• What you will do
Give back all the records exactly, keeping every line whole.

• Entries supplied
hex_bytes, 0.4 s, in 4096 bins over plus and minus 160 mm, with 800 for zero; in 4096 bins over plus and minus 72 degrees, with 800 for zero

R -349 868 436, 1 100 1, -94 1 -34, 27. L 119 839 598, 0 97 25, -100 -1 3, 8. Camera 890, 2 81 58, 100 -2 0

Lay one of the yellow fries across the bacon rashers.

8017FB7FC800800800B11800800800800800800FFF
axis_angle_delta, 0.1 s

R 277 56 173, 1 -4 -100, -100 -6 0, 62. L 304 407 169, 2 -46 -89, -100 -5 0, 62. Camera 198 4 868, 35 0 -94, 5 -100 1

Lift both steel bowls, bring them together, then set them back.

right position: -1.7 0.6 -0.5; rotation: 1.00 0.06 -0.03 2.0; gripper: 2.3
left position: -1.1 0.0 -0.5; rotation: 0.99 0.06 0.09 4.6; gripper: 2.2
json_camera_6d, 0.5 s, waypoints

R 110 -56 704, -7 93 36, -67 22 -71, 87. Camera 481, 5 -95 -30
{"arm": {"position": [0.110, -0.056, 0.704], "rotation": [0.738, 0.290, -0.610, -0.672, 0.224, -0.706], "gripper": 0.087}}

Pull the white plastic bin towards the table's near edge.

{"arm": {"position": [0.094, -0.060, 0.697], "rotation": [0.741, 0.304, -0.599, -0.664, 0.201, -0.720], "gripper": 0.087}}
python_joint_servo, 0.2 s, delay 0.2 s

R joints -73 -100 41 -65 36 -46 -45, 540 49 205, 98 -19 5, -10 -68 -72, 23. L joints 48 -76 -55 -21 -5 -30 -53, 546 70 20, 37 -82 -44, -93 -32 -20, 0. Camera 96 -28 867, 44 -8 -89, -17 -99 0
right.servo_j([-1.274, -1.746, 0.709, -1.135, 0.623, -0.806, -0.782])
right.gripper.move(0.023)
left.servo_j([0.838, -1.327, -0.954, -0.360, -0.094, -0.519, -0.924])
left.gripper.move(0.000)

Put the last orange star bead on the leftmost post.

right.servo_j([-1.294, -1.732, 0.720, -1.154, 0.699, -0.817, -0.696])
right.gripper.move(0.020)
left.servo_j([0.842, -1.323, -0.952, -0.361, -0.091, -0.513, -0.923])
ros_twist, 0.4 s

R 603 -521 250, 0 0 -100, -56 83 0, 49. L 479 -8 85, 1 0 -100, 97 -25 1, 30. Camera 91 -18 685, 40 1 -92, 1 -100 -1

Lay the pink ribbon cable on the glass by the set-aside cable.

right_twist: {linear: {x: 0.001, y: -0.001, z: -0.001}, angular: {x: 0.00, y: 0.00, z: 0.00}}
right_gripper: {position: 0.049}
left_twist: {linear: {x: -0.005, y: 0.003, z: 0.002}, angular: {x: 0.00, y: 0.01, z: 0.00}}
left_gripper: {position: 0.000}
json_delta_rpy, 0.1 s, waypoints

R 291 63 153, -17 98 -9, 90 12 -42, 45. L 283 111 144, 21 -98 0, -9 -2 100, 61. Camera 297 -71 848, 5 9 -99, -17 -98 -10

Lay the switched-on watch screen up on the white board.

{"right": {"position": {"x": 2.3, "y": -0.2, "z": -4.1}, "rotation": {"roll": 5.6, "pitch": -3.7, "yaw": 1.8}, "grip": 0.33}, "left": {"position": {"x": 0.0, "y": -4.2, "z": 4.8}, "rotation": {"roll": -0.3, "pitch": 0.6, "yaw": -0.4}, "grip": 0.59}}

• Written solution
hex_bytes, 0.4 s, in 4096 bins over plus and minus 160 mm, with 800 for zero; in 4096 bins over plus and minus 72 degrees, with 800 for zero

R -349 868 436, 1 100 1, -94 1 -34, 27. L 119 839 598, 0 97 25, -100 -1 3, 8. Camera 890, 2 81 58, 100 -2 0

Lay one of the yellow fries across the bacon rashers.

8017FB7FC800800800B11800800800800800800FFF
axis_angle_delta, 0.1 s

R 277 56 173, 1 -4 -100, -100 -6 0, 62. L 304 407 169, 2 -46 -89, -100 -5 0, 62. Camera 198 4 868, 35 0 -94, 5 -100 1

Lift both steel bowls, bring them together, then set them back.

right position: -1.7 0.6 -0.5; rotation: 1.00 0.06 -0.03 2.0; gripper: 2.3
left position: -1.1 0.0 -0.5; rotation: 0.99 0.06 0.09 4.6; gripper: 2.2
json_camera_6d, 0.5 s, waypoints

R 110 -56 704, -7 93 36, -67 22 -71, 87. Camera 481, 5 -95 -30
{"arm": {"position": [0.110, -0.056, 0.704], "rotation": [0.738, 0.290, -0.610, -0.672, 0.224, -0.706], "gripper": 0.087}}

Pull the white plastic bin towards the table's near edge.

{"arm": {"position": [0.094, -0.060, 0.697], "rotation": [0.741, 0.304, -0.599, -0.664, 0.201, -0.720], "gripper": 0.087}}
python_joint_servo, 0.2 s, delay 0.2 s

R joints -73 -100 41 -65 36 -46 -45, 540 49 205, 98 -19 5, -10 -68 -72, 23. L joints 48 -76 -55 -21 -5 -30 -53, 546 70 20, 37 -82 -44, -93 -32 -20, 0. Camera 96 -28 867, 44 -8 -89, -17 -99 0
right.servo_j([-1.274, -1.746, 0.709, -1.135, 0.623, -0.806, -0.782])
right.gripper.move(0.023)
left.servo_j([0.838, -1.327, -0.954, -0.360, -0.094, -0.519, -0.924])
left.gripper.move(0.000)

Put the last orange star bead on the leftmost post.

right.servo_j([-1.294, -1.732, 0.720, -1.154, 0.699, -0.817, -0.696])
right.gripper.move(0.020)
left.servo_j([0.842, -1.323, -0.952, -0.361, -0.091, -0.513, -0.923])
ros_twist, 0.4 s

R 603 -521 250, 0 0 -100, -56 83 0, 49. L 479 -8 85, 1 0 -100, 97 -25 1, 30. Camera 91 -18 685, 40 1 -92, 1 -100 -1

Lay the pink ribbon cable on the glass by the set-aside cable.

right_twist: {linear: {x: 0.001, y: -0.001, z: -0.001}, angular: {x: 0.00, y: 0.00, z: 0.00}}
right_gripper: {position: 0.049}
left_twist: {linear: {x: -0.005, y: 0.003, z: 0.002}, angular: {x: 0.00, y: 0.01, z: 0.00}}
left_gripper: {position: 0.000}
json_delta_rpy, 0.1 s, waypoints

R 291 63 153, -17 98 -9, 90 12 -42, 45. L 283 111 144, 21 -98 0, -9 -2 100, 61. Camera 297 -71 848, 5 9 -99, -17 -98 -10

Lay the switched-on watch screen up on the white board.

{"right": {"position": {"x": 2.3, "y": -0.2, "z": -4.1}, "rotation": {"roll": 5.6, "pitch": -3.7, "yaw": 1.8}, "grip": 0.33}, "left": {"position": {"x": 0.0, "y": -4.2, "z": 4.8}, "rotation": {"roll": -0.3, "pitch": 0.6, "yaw": -0.4}, "grip": 0.59}}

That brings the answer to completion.